• evet efendiiiim. şu an evli erkekler için kerevizden kurtulma sanatı başlığında döktürülen entry lere bakarak; açıklamak, aydınlatmak ve feyz vermek farz oldu.

    öncelikle kocaların kereviz, enginar, kuzu kulağı, radika, karnabahar, kabak ve beş benzemezlerine verdiği tepki evrensel; "öğğğğkk" . biz işini bilir eşlere düşen görev ise, bu sağlıklı besinlerin kocalarımızın bünyesine kazandırılması ve dahi uzun yaşam sırrına beraberce vakıf olmak, bla bla bla...

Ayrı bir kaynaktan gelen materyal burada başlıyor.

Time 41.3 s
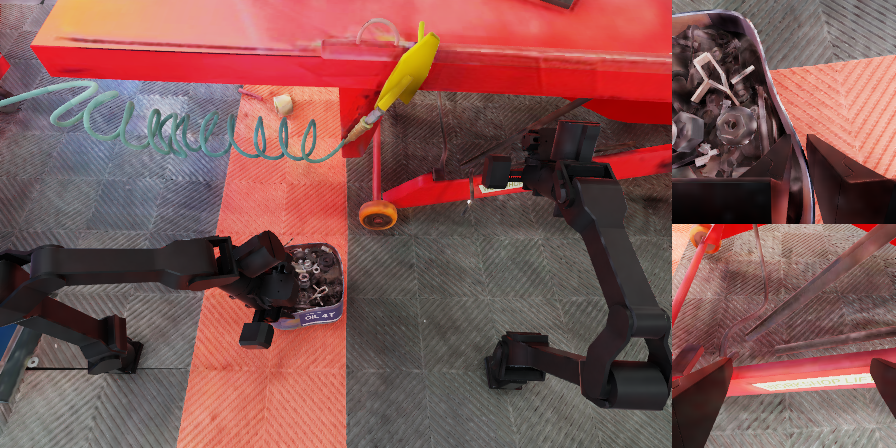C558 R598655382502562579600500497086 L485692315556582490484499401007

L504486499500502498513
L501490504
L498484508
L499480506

    öncelikle güzel bayanlar şu "evde rakı içmek" olayına karşı duruşumuzu belirlememiz lazım. doğru bilinen yanlışların büyüğüdür bu; "evde kocanın rakı içmesine müsade etmeyeceksin." hayır efendim; eğer koca rakıya ya da benzer alkollü içeceklere meyilli ise, bu eylemi evde sürdürmesi en doğrusu ve en güzelidir. alkolü seven bünye ne yapıp eder o alkolü bünyeye katar. bunu kabul edeceğiz. ve eğer biz kocalarımızın evde içmesine karşı çıkarsak, o koca gider; evde bir haftada tüketeceği alkolü arkadaşlarıyla çıkacağı bir gecede içer gelir. tecrübeyle sabittir ve tecrübe yirmi yıllı kapsadığından mütevellit değer verilmelidir.

    evde hazırlayacağımız rakı sofrası onları sıkmasın, bu meret tek başına dinsiz imansız gitmesin diye de bir zahmet içmeyi öğreneceğiz. oturduğunuzda 4-5 kadehi yuvarlamanız şart değildir, bir kadehle bile usul usul ona eşlik ettiğinizde, huzur içinde en fazla 3 kadehçiğini içip, tatlı tatlı muhabbetini ettiğini göreceksiniz.

    gelelim sebze-i alinin bu sofradaki yerine; hazırlayacağınız bu sofrada tüm sebzeleri gerek sarımsakla, gerek yoğurtla, gerekse limonla kamufle edip yediremeyeceğiniz erkek yoktur. sizin güzel bi sofrada rakıları açıp kendisini beklediğinizi gören koca, bilin ki; sarımsaklı yoğurdu kaldırıp altında yatan sebze nedir diye bakmayacaktır.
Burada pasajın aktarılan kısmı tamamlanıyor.